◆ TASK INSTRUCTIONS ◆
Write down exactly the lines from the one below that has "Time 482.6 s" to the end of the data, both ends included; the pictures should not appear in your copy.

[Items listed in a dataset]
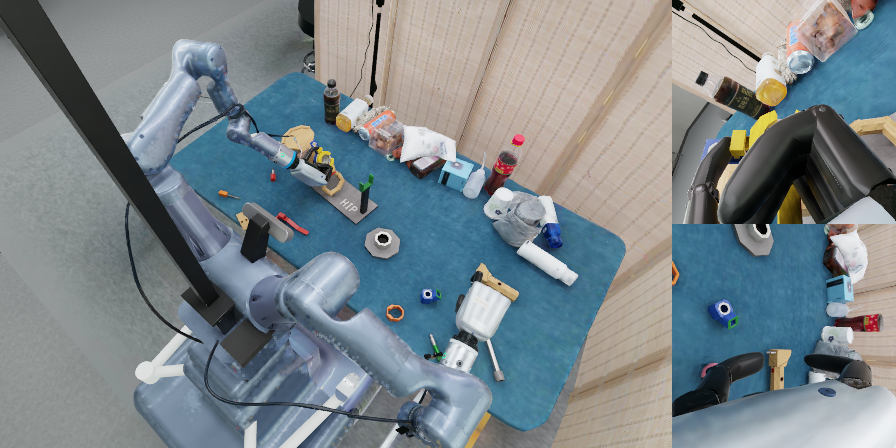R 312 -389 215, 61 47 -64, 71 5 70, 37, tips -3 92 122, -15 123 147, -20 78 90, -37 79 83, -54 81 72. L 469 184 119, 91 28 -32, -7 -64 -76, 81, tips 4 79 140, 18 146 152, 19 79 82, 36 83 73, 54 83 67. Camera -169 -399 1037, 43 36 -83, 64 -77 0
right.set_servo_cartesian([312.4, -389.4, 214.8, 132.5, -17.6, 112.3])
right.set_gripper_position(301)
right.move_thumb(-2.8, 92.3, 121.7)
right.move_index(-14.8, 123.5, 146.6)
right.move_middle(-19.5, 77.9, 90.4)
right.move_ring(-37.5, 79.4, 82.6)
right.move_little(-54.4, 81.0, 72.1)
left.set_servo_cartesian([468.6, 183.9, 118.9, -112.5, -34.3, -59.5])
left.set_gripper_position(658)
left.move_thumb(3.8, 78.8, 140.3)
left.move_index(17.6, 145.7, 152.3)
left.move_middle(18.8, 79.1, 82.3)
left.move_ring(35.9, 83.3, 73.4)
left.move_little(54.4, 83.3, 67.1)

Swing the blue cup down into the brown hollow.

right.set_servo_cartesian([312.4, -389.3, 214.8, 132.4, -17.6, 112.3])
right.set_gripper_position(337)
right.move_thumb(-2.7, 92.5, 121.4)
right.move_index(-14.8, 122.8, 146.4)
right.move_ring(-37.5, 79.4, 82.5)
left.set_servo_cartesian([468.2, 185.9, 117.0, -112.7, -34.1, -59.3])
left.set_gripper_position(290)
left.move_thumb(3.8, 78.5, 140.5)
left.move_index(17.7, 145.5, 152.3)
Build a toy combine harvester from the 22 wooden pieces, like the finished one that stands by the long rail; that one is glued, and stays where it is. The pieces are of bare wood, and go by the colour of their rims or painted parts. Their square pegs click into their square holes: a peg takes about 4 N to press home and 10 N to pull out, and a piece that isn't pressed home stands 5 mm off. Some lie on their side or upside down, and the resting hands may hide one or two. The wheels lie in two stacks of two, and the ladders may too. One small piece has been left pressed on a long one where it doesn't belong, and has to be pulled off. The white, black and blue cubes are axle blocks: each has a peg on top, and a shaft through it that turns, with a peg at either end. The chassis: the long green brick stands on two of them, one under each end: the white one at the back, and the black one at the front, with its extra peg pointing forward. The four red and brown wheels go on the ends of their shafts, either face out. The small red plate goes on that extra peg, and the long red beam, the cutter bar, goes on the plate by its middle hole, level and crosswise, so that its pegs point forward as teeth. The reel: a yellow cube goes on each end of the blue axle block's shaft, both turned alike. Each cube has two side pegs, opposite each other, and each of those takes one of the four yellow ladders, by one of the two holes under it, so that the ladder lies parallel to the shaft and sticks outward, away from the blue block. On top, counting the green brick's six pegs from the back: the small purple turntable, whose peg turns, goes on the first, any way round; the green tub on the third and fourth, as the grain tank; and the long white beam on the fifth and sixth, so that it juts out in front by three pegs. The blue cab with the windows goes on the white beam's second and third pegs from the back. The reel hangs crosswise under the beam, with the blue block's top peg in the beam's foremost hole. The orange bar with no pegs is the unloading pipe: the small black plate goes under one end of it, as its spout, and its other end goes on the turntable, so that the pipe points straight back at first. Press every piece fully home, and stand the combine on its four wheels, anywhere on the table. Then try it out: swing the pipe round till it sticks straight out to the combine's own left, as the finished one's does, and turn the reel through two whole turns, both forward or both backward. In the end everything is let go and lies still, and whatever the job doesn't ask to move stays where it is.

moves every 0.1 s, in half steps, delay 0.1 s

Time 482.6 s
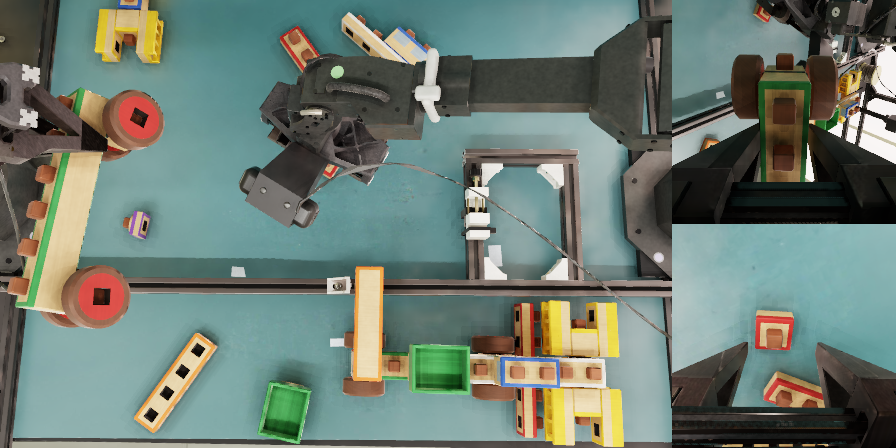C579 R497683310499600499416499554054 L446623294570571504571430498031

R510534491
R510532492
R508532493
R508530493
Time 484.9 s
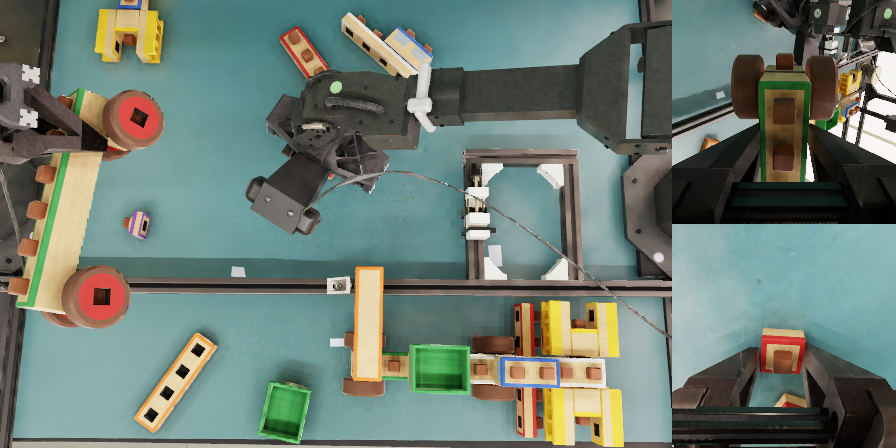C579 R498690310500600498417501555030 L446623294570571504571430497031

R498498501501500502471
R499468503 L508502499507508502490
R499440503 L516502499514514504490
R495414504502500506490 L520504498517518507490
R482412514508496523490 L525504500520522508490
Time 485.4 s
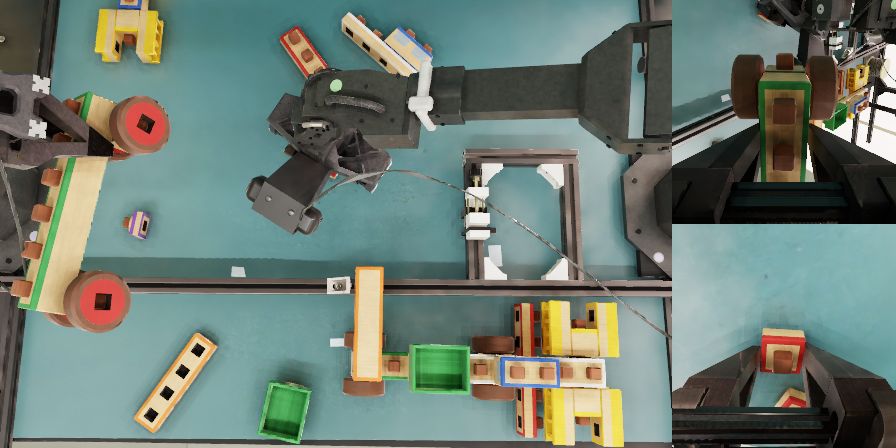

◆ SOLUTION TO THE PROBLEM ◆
Time 482.6 s
C579 R497683310499600499416499554054 L446623294570571504571430498031

R510534491
R510532492
R508532493
R508530493
Time 484.9 s
C579 R498690310500600498417501555030 L446623294570571504571430497031

R498498501501500502471
R499468503 L508502499507508502490
R499440503 L516502499514514504490
R495414504502500506490 L520504498517518507490
R482412514508496523490 L525504500520522508490
Time 485.4 s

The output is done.